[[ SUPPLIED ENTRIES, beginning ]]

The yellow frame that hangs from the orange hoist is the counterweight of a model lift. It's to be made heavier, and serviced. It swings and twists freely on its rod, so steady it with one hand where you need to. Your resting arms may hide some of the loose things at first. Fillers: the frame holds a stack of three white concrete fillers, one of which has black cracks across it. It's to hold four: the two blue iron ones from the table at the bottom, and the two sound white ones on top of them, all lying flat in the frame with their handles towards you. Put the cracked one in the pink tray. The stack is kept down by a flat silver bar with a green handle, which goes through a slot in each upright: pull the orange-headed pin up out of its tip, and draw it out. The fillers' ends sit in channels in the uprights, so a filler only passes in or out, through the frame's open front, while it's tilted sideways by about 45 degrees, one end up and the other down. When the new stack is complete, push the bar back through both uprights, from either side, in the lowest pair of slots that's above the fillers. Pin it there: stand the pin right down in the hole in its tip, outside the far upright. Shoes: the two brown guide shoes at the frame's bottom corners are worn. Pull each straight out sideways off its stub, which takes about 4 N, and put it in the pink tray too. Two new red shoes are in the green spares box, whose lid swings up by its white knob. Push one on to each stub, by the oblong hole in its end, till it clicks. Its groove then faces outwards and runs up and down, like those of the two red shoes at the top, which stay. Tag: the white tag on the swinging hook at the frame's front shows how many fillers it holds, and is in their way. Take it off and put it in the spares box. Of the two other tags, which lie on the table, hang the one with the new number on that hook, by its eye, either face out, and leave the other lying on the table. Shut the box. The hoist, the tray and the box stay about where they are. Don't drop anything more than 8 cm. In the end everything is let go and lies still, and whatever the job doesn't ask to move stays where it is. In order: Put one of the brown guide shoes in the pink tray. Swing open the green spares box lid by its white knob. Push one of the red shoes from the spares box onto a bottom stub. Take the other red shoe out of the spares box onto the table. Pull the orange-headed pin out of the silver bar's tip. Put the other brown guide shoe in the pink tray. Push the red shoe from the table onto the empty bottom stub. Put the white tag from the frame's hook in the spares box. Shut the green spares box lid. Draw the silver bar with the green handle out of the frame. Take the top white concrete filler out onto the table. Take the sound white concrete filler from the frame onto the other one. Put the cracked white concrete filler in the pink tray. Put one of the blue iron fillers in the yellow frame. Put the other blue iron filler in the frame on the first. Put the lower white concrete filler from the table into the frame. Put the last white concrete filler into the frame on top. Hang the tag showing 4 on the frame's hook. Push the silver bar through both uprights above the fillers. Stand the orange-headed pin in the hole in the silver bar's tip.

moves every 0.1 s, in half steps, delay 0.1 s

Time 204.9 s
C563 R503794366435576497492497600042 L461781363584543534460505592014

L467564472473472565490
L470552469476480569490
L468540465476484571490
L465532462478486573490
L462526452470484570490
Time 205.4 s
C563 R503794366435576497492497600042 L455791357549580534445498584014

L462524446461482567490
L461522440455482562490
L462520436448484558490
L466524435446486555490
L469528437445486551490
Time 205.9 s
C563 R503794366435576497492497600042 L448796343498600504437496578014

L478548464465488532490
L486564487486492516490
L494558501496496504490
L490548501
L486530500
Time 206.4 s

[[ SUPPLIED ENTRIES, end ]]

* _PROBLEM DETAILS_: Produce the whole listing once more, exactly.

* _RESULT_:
The yellow frame that hangs from the orange hoist is the counterweight of a model lift. It's to be made heavier, and serviced. It swings and twists freely on its rod, so steady it with one hand where you need to. Your resting arms may hide some of the loose things at first. Fillers: the frame holds a stack of three white concrete fillers, one of which has black cracks across it. It's to hold four: the two blue iron ones from the table at the bottom, and the two sound white ones on top of them, all lying flat in the frame with their handles towards you. Put the cracked one in the pink tray. The stack is kept down by a flat silver bar with a green handle, which goes through a slot in each upright: pull the orange-headed pin up out of its tip, and draw it out. The fillers' ends sit in channels in the uprights, so a filler only passes in or out, through the frame's open front, while it's tilted sideways by about 45 degrees, one end up and the other down. When the new stack is complete, push the bar back through both uprights, from either side, in the lowest pair of slots that's above the fillers. Pin it there: stand the pin right down in the hole in its tip, outside the far upright. Shoes: the two brown guide shoes at the frame's bottom corners are worn. Pull each straight out sideways off its stub, which takes about 4 N, and put it in the pink tray too. Two new red shoes are in the green spares box, whose lid swings up by its white knob. Push one on to each stub, by the oblong hole in its end, till it clicks. Its groove then faces outwards and runs up and down, like those of the two red shoes at the top, which stay. Tag: the white tag on the swinging hook at the frame's front shows how many fillers it holds, and is in their way. Take it off and put it in the spares box. Of the two other tags, which lie on the table, hang the one with the new number on that hook, by its eye, either face out, and leave the other lying on the table. Shut the box. The hoist, the tray and the box stay about where they are. Don't drop anything more than 8 cm. In the end everything is let go and lies still, and whatever the job doesn't ask to move stays where it is. In order: Put one of the brown guide shoes in the pink tray. Swing open the green spares box lid by its white knob. Push one of the red shoes from the spares box onto a bottom stub. Take the other red shoe out of the spares box onto the table. Pull the orange-headed pin out of the silver bar's tip. Put the other brown guide shoe in the pink tray. Push the red shoe from the table onto the empty bottom stub. Put the white tag from the frame's hook in the spares box. Shut the green spares box lid. Draw the silver bar with the green handle out of the frame. Take the top white concrete filler out onto the table. Take the sound white concrete filler from the frame onto the other one. Put the cracked white concrete filler in the pink tray. Put one of the blue iron fillers in the yellow frame. Put the other blue iron filler in the frame on the first. Put the lower white concrete filler from the table into the frame. Put the last white concrete filler into the frame on top. Hang the tag showing 4 on the frame's hook. Push the silver bar through both uprights above the fillers. Stand the orange-headed pin in the hole in the silver bar's tip.

moves every 0.1 s, in half steps, delay 0.1 s

Time 204.9 s
C563 R503794366435576497492497600042 L461781363584543534460505592014

L467564472473472565490
L470552469476480569490
L468540465476484571490
L465532462478486573490
L462526452470484570490
Time 205.4 s
C563 R503794366435576497492497600042 L455791357549580534445498584014

L462524446461482567490
L461522440455482562490
L462520436448484558490
L466524435446486555490
L469528437445486551490
Time 205.9 s
C563 R503794366435576497492497600042 L448796343498600504437496578014

L478548464465488532490
L486564487486492516490
L494558501496496504490
L490548501
L486530500
Time 206.4 s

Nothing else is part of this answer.